Most soldiers either don’t remember their first day of induction into the armed forces or just don’t care to. Well, I’m one of those old soldiers who remembers his first day quite vividly. I was with a group of guys from New York and we were all wondering what was going to happen next. We had all completed our physicals and were sitting in a large room. A soldier marches into this large room, where all the pre inductees are lounging in. He raised a clipboard from under his left arm and started to bark out some instructions.
“If you hear your name called out then step over the yella line. Harecourt, Sipenmeyer, Citroen, Barfman”
“Sergeant, my name is Bronfman” said the young recruit trying to correct the pronunciation of his family name.
“Listen if you have a problem with my English, boy, then you can come up front, take a piece of chalk and write your name on the blackboard.”
Bronfman was a tall skinny guy with horn rimmed glasses who looked like he would probably major in Russian literature if he were in college. I kept thinking to myself, why didn’t he just keep his mouth shut and let the Sergeant think he had called out his name correctly. He nervously picked up the chalk and with a trembling hand wrote his name, B-r-o-n-f-m-a-n. He looked at the sergeant with a wane smile on his lips. The sergeant stared at the blackboard for a few seconds and said
“Ok, thanks for spelling your name for us, Barf-man! You can return to your position.”
One recruit standing next to me laughed aloud at the whole scene.
“You!” barked the sergeant at the laugher in the group.
Being that I suffered from an out of control guilt complex, I immediately thought he was pointing his clipboard in my direction.
“Me”, I replied.
feeling as if I needed to run to the men’s room to relieve my bladder.
“No”, said the sergeant, “The idiot standing next to you. Who are you laughing at boy!” the sergeant snarled.
“Nothing sir” replied the idiot, trying to stifle his laughter.
“What’s your name soldier” the sergeant demanded.
“Halloran” He replied,” Sam Halloran”.
The sergeant looked down on his clipboard he then looked back to Halloran.
“And don’t call me sir, do you unnerstand me boy!”
“Yes sergeant”, he replied.
Sam appeared to be a quick learner, something I admired since I was somewhat of a late bloomer when it came to following orders.
The sergeant called out twenty names in all and told them to take their belongings and line up in two rows, by the wall, on the right side of the room. A marine corporal then entered the room and marched off with the twenty men to a transport that would take them to Camp LeJune. The basic training camp of the United States Marine Corps. I then realized that I was fortunate not to have had my name called out.
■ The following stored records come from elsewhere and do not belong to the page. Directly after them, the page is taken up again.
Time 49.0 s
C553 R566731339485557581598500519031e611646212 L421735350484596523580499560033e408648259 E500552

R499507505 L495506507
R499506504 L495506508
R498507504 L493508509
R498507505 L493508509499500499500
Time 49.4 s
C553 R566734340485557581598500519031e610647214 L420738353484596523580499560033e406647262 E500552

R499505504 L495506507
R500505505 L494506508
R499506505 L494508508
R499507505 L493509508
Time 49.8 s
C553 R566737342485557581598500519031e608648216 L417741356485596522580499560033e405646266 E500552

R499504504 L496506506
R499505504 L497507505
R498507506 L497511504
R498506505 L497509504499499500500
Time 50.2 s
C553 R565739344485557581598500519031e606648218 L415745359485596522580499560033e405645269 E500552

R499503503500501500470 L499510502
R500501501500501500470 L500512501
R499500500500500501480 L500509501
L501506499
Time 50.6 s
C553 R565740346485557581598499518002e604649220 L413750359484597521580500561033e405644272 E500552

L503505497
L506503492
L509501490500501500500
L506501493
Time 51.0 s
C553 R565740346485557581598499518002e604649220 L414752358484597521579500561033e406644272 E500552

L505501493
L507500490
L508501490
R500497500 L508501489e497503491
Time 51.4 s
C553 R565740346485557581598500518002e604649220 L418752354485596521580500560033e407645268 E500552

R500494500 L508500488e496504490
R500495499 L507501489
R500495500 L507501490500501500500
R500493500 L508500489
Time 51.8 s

I signed up for the U.S. Army, well not exactly, I was drafted. I was a willing draftee.
“Ok, now listen up”, said the sergeant with the clipboard, “the rest of you dickheads follow me.”
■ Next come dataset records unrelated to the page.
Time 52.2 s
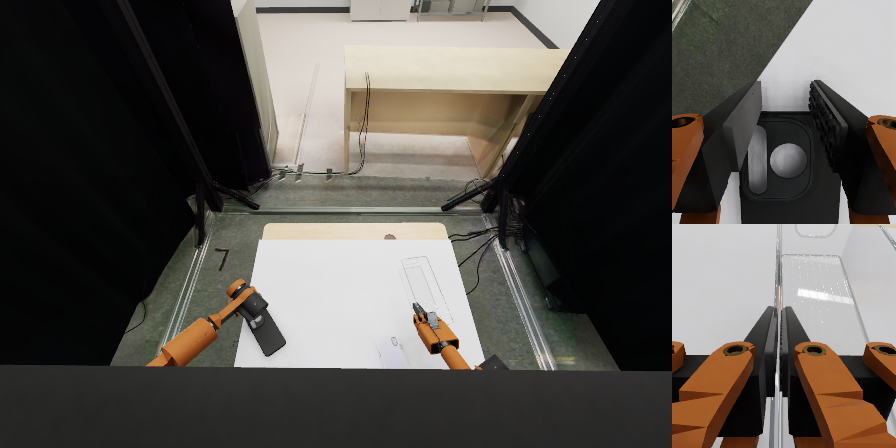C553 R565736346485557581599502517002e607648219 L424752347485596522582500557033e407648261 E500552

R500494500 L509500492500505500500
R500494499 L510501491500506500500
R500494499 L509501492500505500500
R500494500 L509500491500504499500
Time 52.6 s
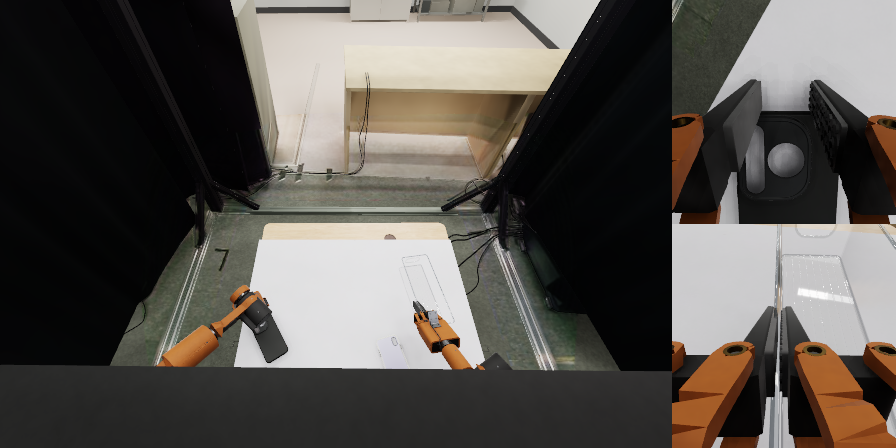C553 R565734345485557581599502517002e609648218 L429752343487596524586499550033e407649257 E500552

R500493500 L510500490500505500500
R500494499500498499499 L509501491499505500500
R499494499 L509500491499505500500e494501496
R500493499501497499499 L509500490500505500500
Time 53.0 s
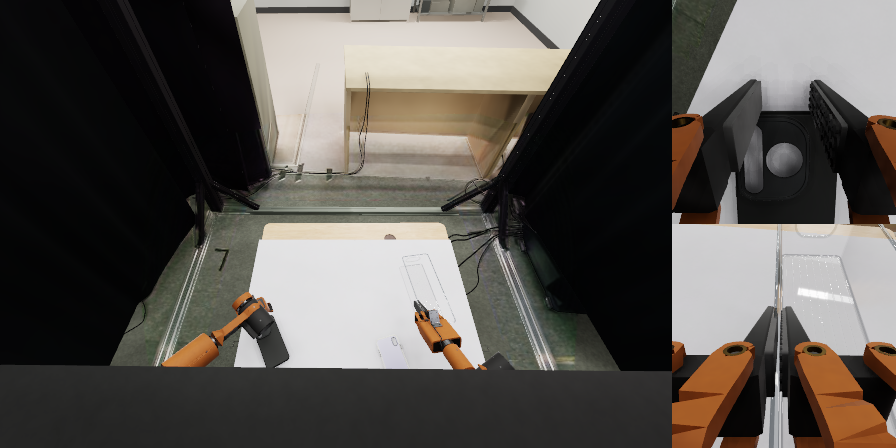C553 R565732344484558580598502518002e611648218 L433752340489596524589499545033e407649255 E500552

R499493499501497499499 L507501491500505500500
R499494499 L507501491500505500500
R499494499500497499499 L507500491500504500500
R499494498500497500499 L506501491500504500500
We were all pseudo marched down the hall into a smaller room that looked like a classroom with two American bonafide Betsy Ross flags. Another soldier came into the classroom and we were told to stand up and take an oath to the army and the United States of America.
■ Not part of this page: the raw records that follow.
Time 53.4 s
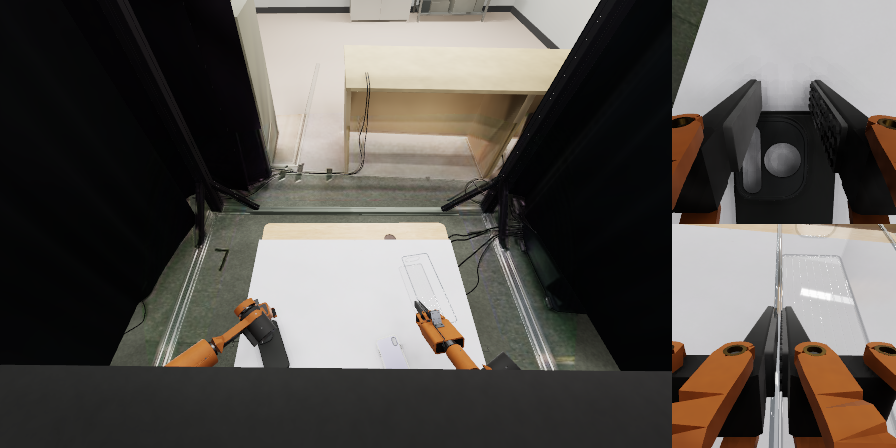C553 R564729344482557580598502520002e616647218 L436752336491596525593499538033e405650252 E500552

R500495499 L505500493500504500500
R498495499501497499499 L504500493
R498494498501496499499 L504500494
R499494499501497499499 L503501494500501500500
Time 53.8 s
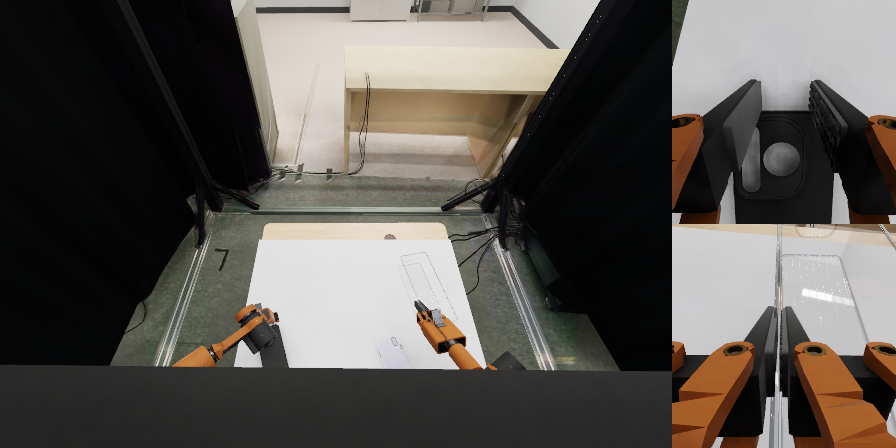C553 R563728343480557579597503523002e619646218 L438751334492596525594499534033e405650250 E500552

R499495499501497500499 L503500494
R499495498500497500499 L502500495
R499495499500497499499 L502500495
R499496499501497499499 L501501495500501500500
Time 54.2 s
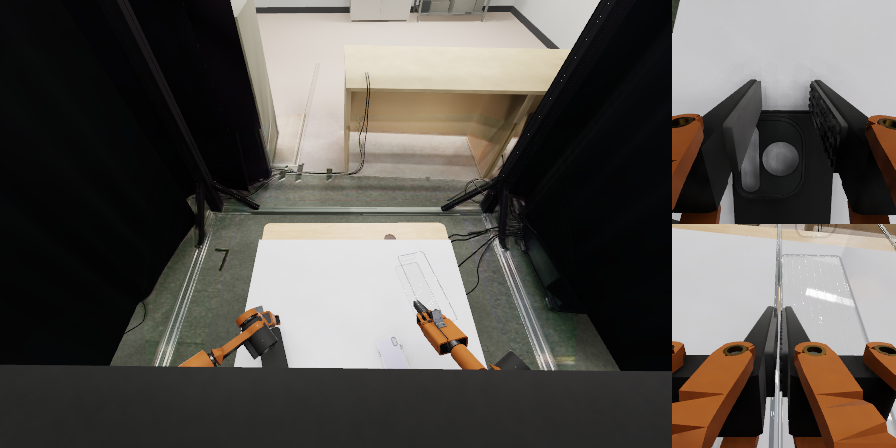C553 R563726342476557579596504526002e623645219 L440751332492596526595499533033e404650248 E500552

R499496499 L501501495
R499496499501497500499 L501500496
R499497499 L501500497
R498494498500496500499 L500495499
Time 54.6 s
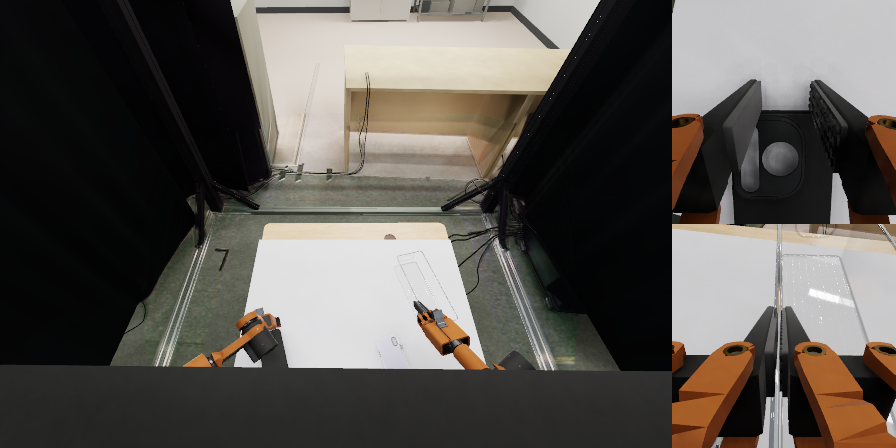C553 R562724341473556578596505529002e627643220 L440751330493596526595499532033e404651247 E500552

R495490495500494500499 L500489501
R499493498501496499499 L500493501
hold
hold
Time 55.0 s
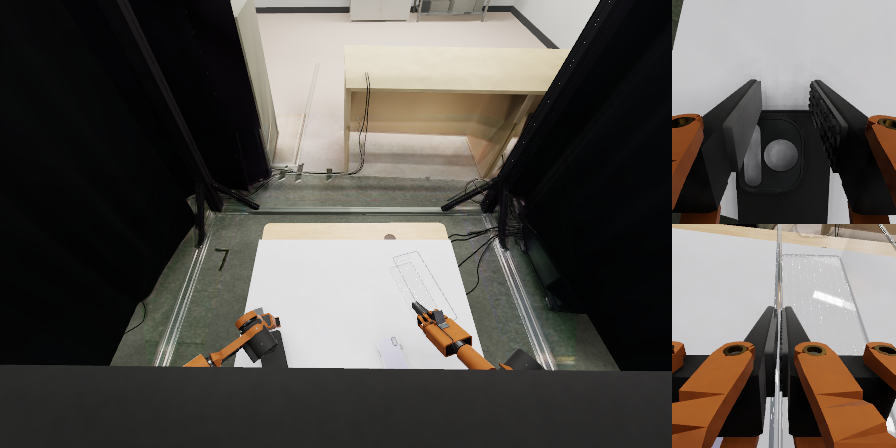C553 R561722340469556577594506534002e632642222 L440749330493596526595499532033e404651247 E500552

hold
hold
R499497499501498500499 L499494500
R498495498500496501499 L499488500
I”, Bill Shomaker , do solemnly swear (or affirm) that I will support and defend the Constitution of the United States against all enemies, foreign and domestic; that I will bear true faith and allegiance to the same; and that I will obey the orders of the President of the United States and the orders of the officers appointed over me, according to law and regulations. So help me God.”
Well, it’s been over forty years and that’s what I remember as part of the oath we all took. I was sure that if any one of us refused to raise our right hand and say the Military Oath of Induction, they would be pulled out of the group, branded as a communist and forced to stand trial. At the end of the kangaroo court the convicted “commies” would then be marched off and summarily shot by a firing squad.
Come to think of it, if my memory serves me correctly, no one was really executed for not taking the Military Oath of Induction.